EU: ESMA Issues ESG Fund-Naming Guidelines

On August 21, 2024, the European Securities and Markets Authority (“ESMA”) issued new guidelines to specify the circumstances in which funds using ESG or sustainability-related terms in their names would be considered unfair, unclear or misleading. The guidelines seek to protect investors from greenwashing, homing in on fund names as “a means of communicating information about the fund to investors and also an important marketing tool.”

The guidelines require funds using ESG-related terms in their names to meet a minimum threshold of 80% of investments in assets with environmental, social or sustainable investment objectives. Affected firms will be required to report whether existing funds comply by October 21, 2024, and new guidelines will become effective on November 21, 2024. This comes on the heels of similar Sustainable Fund Labeling guidance from the Financial Conduct Authority.

Links:
ESMA Guidelines on Funds' Names Using ESG or Sustainability-related Terms
Debevoise ESG Weekly Update (Aug. 8, 2024)


EU: Dutch Banks Allowed to Collaborate on Sustainability Reporting Project

On August 15, 2024, the Netherlands Authority for Consumers and Markets (the “ACM”) issued a decision following the request of the Dutch Banking Association (the “NVB”) to examine whether collaboration related to ESG reporting is allowed under Dutch competition rules. The NVB had introduced a pilot project whereby banks would work together in support of a data project that seeks to increase reliability of ESG data by explaining the ESG criteria on which banks are required to report.
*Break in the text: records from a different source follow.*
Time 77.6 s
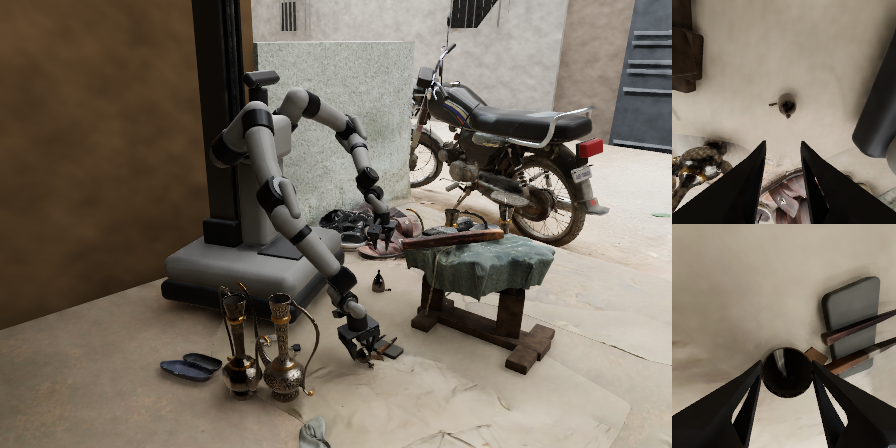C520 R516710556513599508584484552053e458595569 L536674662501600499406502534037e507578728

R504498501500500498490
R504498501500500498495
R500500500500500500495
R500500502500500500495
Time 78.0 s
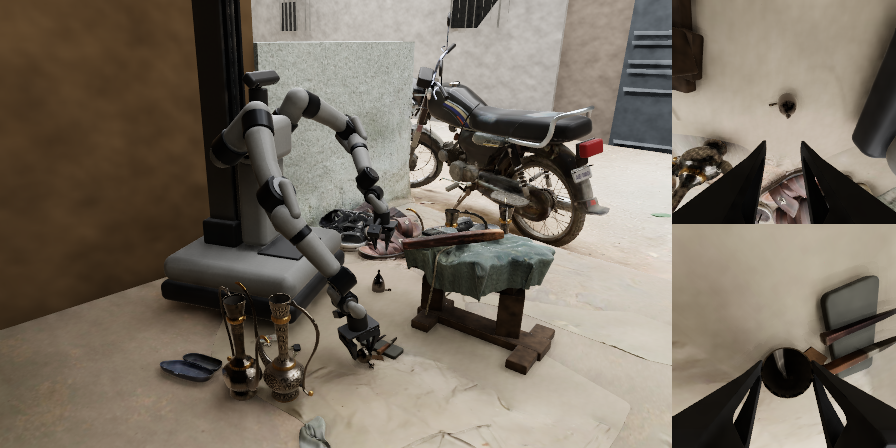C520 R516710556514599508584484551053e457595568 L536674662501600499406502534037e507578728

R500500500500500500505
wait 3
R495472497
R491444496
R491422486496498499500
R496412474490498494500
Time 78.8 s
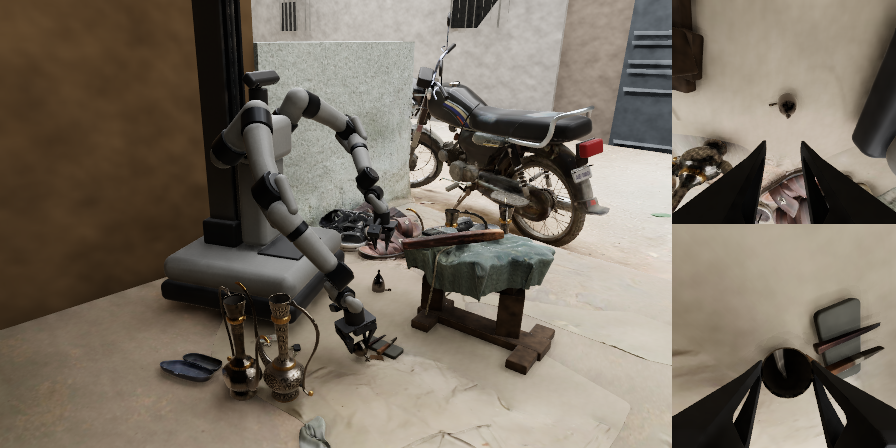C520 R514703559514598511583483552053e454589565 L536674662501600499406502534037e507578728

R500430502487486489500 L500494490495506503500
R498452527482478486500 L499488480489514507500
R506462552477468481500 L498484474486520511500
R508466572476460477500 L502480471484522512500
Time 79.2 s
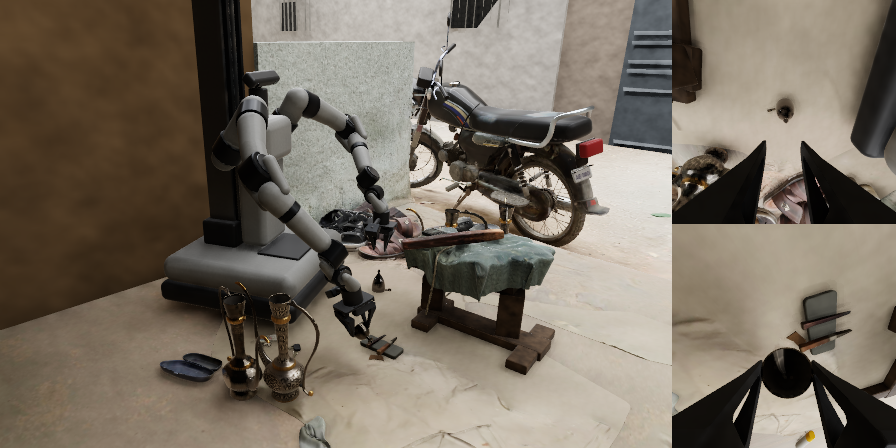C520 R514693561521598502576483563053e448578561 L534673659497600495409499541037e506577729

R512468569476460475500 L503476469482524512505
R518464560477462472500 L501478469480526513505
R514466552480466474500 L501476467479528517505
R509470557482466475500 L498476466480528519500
The decision by the ACM indicates that Dutch banks would be permitted to collaborate when discussing their sustainability reports and sharing nonsensitive information.

According to the decision, collaboration is more likely to avoid antitrust concerns if participating banks do not exchange competitive information such as client data. The ACM recommended that businesses use ACM’s Collaboration Check Tool to determine whether collaborating with another business could run afoul of Dutch competition rules. ACM also noted that businesses will have more latitude if the proposed collaboration relates to achieving sustainability goals.